Cómo hacer que funcione un hogar multigeneracional

Ideas para conseguir que en un hogar compuesto de varias generaciones sea posible la convivencia diaria y el desarrollo de relaciones positivas.

En algunas familias viven juntos abuelos, hijos, nietos e, incluso, bisnietos, y pueden surgir roces en el hogar debido a las diferencias de gustos y costumbres entre ellos. Es algo habitual en el hogar multigeneracional y no hay que alarmarse. Teniendo en cuenta algunos aspectos fundamentales, se superará con éxito cualquier dificultad que surja.

Vivir con los abuelos

Al compartir la vida con los abuelos, no se olvide de que estos tienen una mentalidad conforme a la época en que han vivido, y que su edad avanzada conlleva necesidades distintas. Si se escuchan sus opiniones, estarán más dispuestos a colaborar. Por su parte, ellos deben respetar las costumbres de las otras generaciones del hogar y no intentar comparar situaciones que pueden tener enfoques distintos, especialmente si hay adolescentes en la casa, con los que la comunicación suele resultar más difícil.

Padres e hijos

Son los padres quienes deben marcar unas pautas de comportamiento, basadas en el respeto y el diálogo para que el hogar multigeneracional funcione. La relación entre ambos depende, principalmente, de la educación que los padres hayan dado a sus hijos, y de la coherencia que muestren aquellos con sus principios. No se puede exigir a los hijos que cumplan el horario si ellos no lo hacen. Por otro lado, desde que los niños son pequeños, es importante transmitirles actitudes positivas hacia los demás, adaptando las explicaciones a su edad y temperamento. De este modo, se conseguirá con ellos mayor comunicación.
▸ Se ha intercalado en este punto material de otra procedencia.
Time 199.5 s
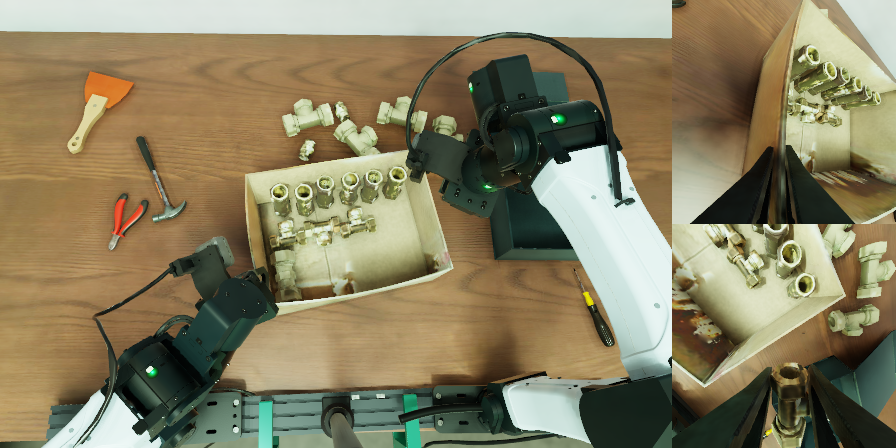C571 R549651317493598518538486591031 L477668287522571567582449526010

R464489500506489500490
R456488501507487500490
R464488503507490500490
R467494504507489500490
Qué hacer cuando surgen dificultades

Las dificultades, sean las que sean en el hogar, no deben convertirse en un obstáculo para la convivencia, sino en un reto a superar que fortalezca los lazos familiares. La mayoría de las veces, se necesitará mucha paciencia por parte de todos, ya que la tensión suele crispar los nervios. En cualquier caso, los padres deben intentar mantenerse fieles a sus principios, con la flexibilidad necesaria, y dialogando con todos para llegar a consensos y superar los conflictos en el hogar.